Lecture Notes

On

INFORMATION RETRIEVAL SYSTEMS

MCA III Year I Semester

Topic: Functional Overview of the Information Retrieval System

By

T. Nagendra

Assistant Professor

MCA DEPT

Vidya Jyothi Institute Of Technology

Hyderabad.

Functional overview of Information Retrieval System

An Information Retrieval System is a system that is capable of storage, retrieval, and maintenance of information. Information in this context can be composed of text, images, audio, video and other multi-media objects.

A Total Information Storage And Retrieval System Is Composed Of Four Major Functional Processes:

Item Normalization

Selective Dissemination of Information

Archival Document Database Search

Index Database Search Along With Automatic File Build (AFB).

The following figure shows the logical view of these capabilities in a single integrated information retrieval system. Boxes are used in the diagram to represent functions while disks represent data storage.

Item normalization:

The first step in any integrated system is to normalize the incoming items to standard format. Item normalization provides logical restructuring of the item.
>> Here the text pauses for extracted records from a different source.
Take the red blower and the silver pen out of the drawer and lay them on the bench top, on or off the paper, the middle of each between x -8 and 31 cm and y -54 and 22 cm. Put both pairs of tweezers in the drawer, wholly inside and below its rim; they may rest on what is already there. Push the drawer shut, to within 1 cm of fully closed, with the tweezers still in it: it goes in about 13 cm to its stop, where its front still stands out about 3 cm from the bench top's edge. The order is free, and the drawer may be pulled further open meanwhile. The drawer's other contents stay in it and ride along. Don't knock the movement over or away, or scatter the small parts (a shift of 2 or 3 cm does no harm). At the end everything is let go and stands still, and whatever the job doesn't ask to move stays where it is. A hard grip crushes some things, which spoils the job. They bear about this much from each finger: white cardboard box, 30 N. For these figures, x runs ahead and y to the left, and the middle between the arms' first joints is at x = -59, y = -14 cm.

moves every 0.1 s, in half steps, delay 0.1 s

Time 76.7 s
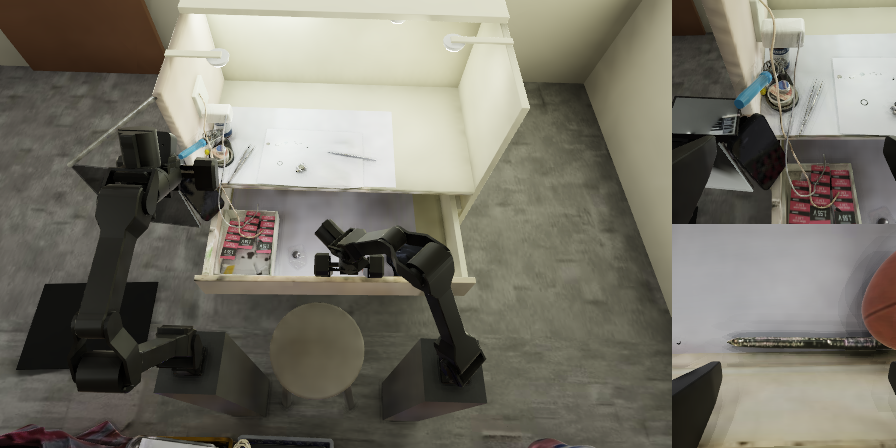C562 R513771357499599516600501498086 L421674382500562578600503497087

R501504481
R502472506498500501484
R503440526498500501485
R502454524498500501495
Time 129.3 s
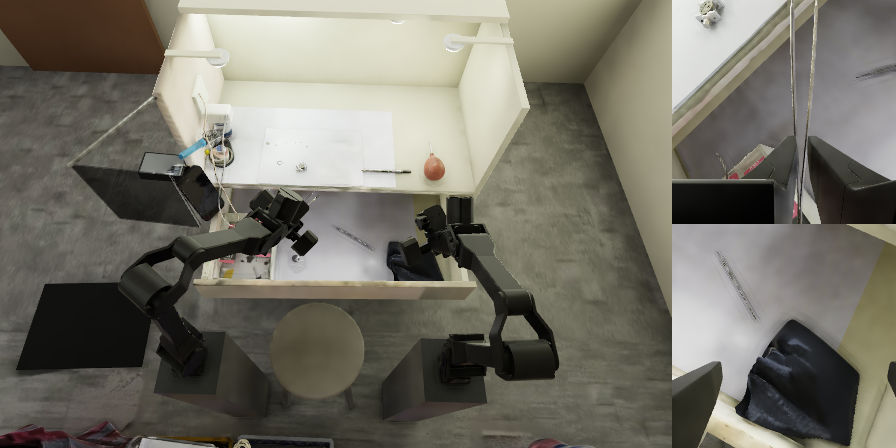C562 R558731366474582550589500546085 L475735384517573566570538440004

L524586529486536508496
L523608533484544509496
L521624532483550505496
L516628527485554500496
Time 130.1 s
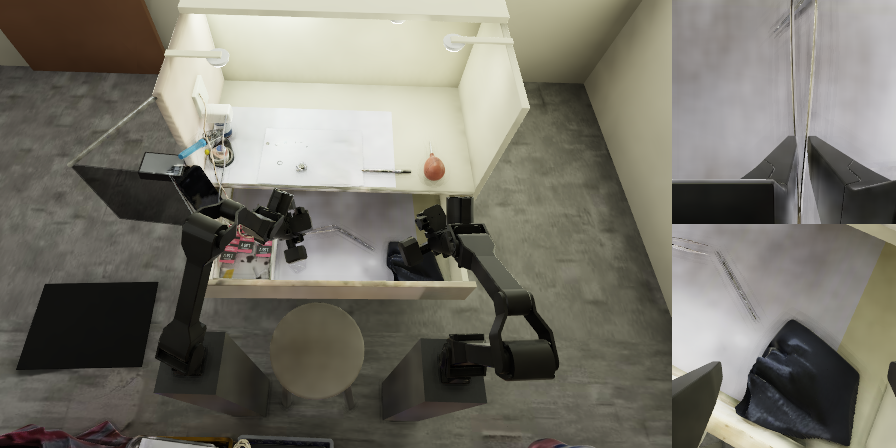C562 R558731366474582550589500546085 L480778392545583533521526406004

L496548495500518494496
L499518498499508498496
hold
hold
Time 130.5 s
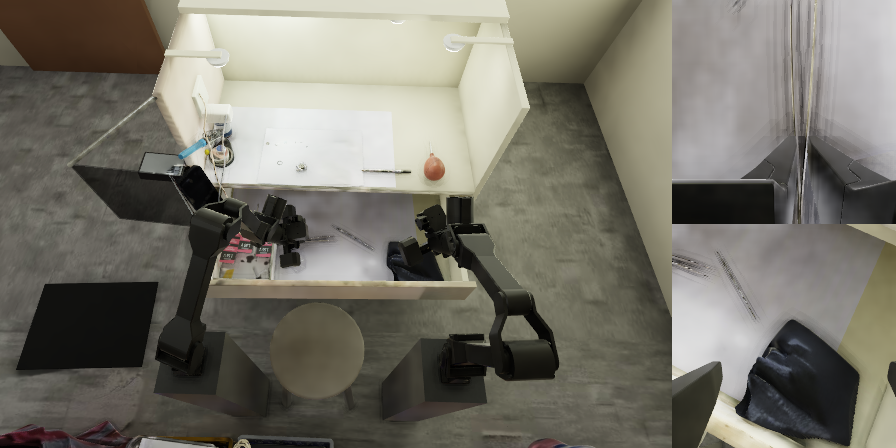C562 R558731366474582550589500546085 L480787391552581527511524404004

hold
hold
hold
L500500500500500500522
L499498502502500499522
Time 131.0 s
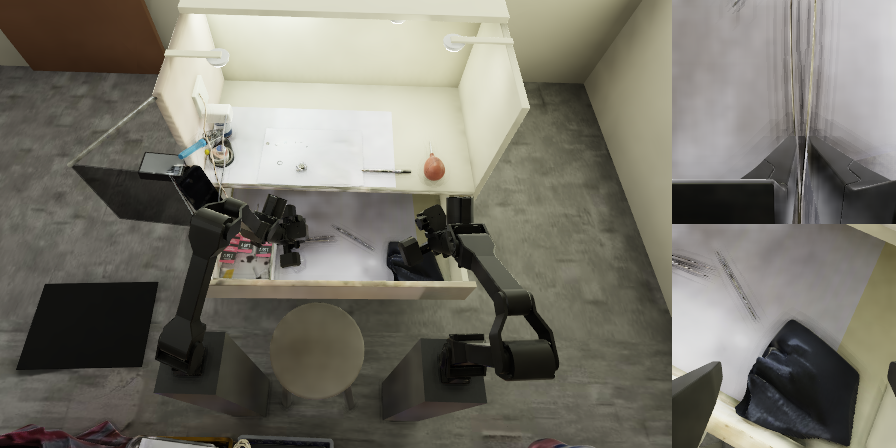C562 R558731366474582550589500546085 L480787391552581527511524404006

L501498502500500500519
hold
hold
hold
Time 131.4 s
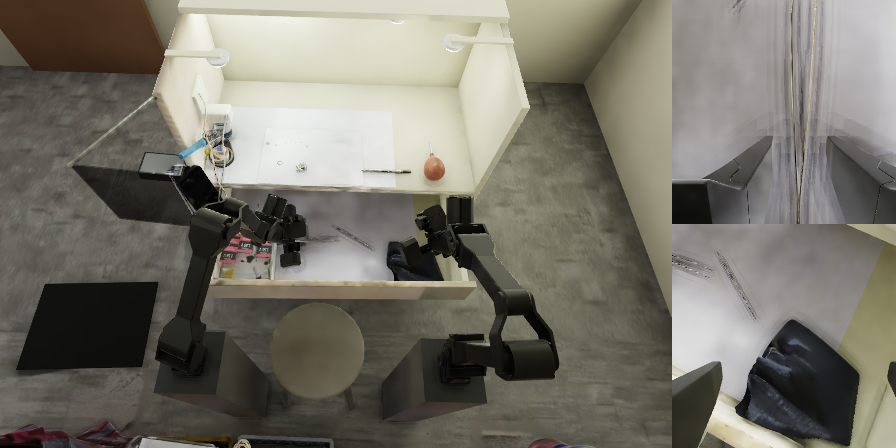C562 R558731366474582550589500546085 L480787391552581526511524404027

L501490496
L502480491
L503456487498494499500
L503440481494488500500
Additional operations during item normalization are needed to create a searchable data structure: identification of processing tokens, characterization of the tokens, and stemming of the tokens. The processing tokens and their characterization are used to define the searchable text from the total received text.
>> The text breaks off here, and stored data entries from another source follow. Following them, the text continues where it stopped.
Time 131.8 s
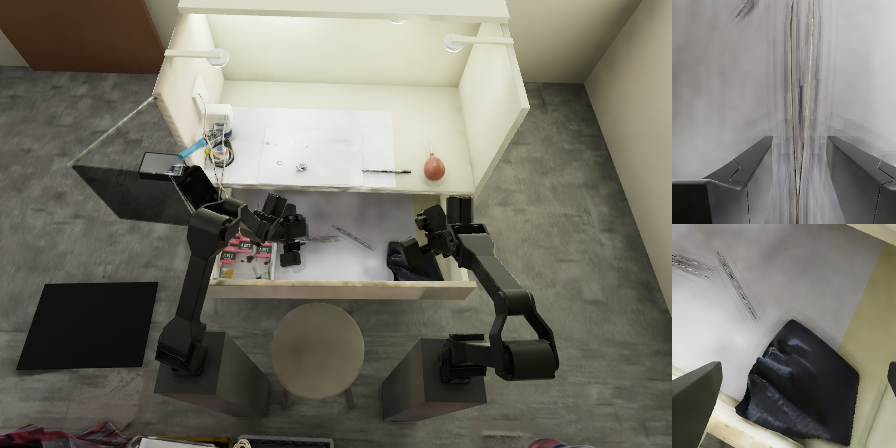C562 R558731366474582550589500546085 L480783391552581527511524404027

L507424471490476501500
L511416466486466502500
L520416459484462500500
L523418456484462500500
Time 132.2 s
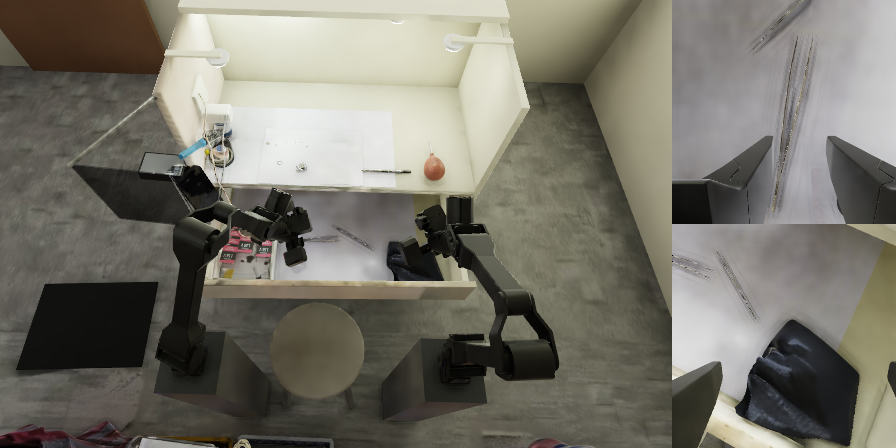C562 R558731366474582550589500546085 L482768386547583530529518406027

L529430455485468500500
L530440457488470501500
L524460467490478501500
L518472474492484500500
Standardizing the input takes the different external formats of input data and performs the translation to the formats acceptable to the system. One example of standardizing could be translation of foreign languages into Unicode such as iso-latin covers English, French, Spanish, etc. Having all of the languages encoded in to a single format allows for a single browser to display the languages and potentially a single search system to search them.

Multimedia adds an extra dimension to the normalization process. In addition to normalizing the textual input, the multi-media input also needs to be standardized. If the input is video likely digital standards will be mpeg-2, mpeg-1, avi or real media. In all cases for multimedia, the input source encoded to a digital format. The importance of using an encoding standard for the source that allows easy access by browsers is greater for the multimedia.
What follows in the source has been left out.